The Tea Party concept with respect to freedom is not new. Imagine, once again, having to begin the process of resistance because this government, like the British government, no longer listens to its citizens. The Colonists argued, “No taxation Without Representation,” to which their British cousins retorted that they did have “virtual” representation. That meant that a member of parliament in England thought about them when they voted; to which the colonists said that such was not the same as “actual” representation. Or, in other words, they did not feel represented unless the representative actually lived among them most of the time.
Today your congressional representative and your two senators actually live in Washington DC and only occasionally travel to their states or district thus we have returned to “virtual” representation. Once again we do not feel represented and are “throwing tea into the harbor” in every major city in the land demanding that the “parliament” of the land listen to us. The simple answer is for them to live in their district most of the time so they can actually understand our concerns, otherwise, they mostly just listen to each other before voting.

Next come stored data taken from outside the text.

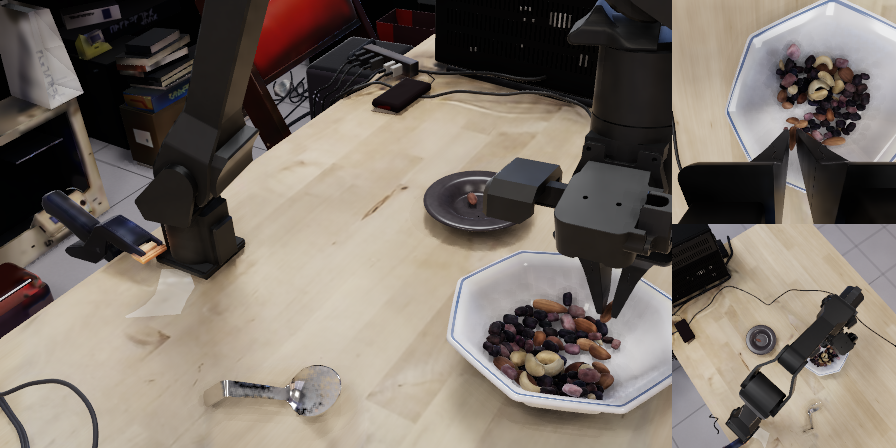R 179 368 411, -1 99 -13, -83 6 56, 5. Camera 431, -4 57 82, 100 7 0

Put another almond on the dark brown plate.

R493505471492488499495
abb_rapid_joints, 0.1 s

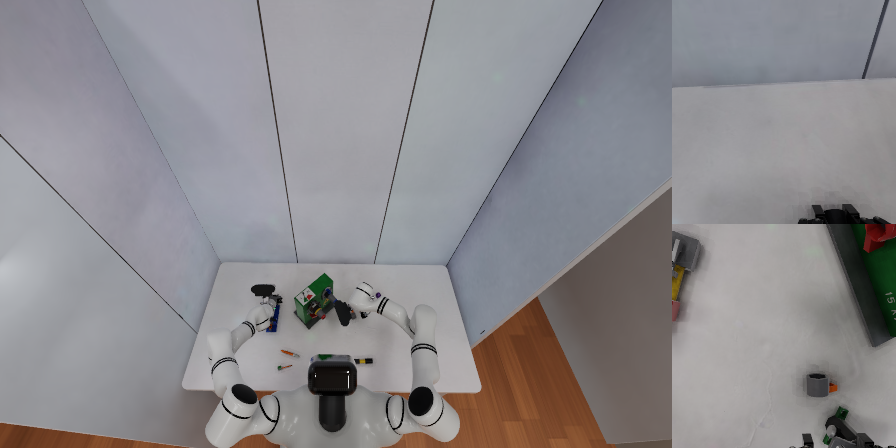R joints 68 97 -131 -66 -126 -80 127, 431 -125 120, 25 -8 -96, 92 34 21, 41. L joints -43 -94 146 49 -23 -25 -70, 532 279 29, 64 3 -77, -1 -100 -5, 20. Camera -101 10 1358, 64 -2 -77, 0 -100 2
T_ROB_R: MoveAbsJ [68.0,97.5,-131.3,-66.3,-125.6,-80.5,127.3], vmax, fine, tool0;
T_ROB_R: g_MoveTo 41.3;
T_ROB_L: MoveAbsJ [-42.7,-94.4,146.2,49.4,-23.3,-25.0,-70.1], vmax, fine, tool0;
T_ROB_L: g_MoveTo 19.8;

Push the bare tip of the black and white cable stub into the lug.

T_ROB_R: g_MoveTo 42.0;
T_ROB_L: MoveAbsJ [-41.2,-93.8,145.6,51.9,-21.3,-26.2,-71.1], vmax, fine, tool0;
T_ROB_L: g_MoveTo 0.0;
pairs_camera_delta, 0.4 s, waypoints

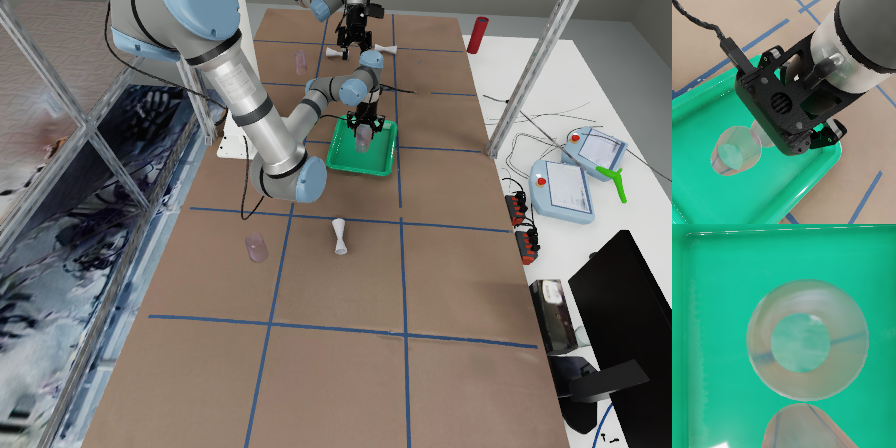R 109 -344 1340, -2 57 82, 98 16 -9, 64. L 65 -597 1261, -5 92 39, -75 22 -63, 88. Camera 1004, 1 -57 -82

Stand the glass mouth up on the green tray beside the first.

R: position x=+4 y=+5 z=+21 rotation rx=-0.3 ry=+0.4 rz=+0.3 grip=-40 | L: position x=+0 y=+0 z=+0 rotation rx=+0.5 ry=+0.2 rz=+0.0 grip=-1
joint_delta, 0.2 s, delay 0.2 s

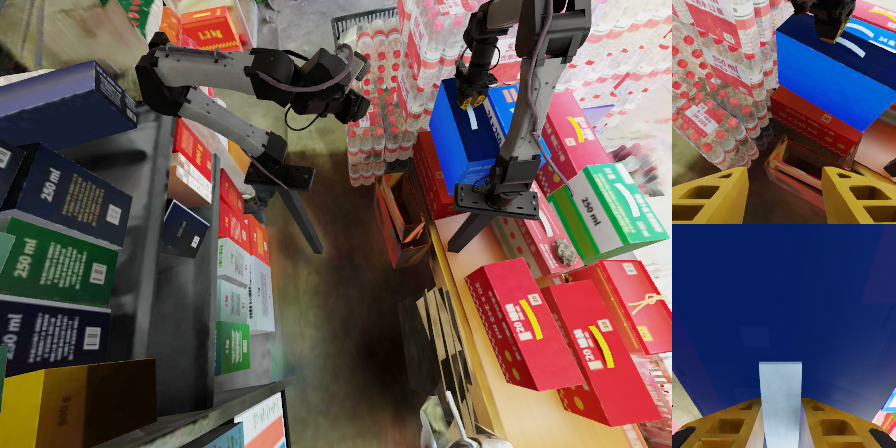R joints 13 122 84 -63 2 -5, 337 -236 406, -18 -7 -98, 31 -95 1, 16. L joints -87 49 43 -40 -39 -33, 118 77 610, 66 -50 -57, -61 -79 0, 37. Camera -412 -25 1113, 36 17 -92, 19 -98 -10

Actually this concept was built into the Constitution. Article I, Section 4, Clause 2, required Congress to begin their annual meeting the first Monday of December; the idea being so that the federal government indeed would stay to the list provided them in Art. I, Sec. 8, and would not have need to assemble for long periods of time. They should be home for Christmas. There was comparatively little federal intrusion prior to 1933, when the 20th Amendment changed that meeting time to begin January 3. From that date on Congress met throughout the year. The cost of government escalated as did their subsequent meddling in virtually every phase of our lives-totally ignoring the list.
Now they wish to manage us from cradle to the grave because they believe us incapable of managing ourselves. In order to finance our management, they have chosen to take from those who produce and give it to those who do not (share the wealth). Ironically, the same solution the British had, and so, once again, we are back to the Tea Party concept. Our ancestors saw such government control over them as loss of liberty and decided to fight-will we?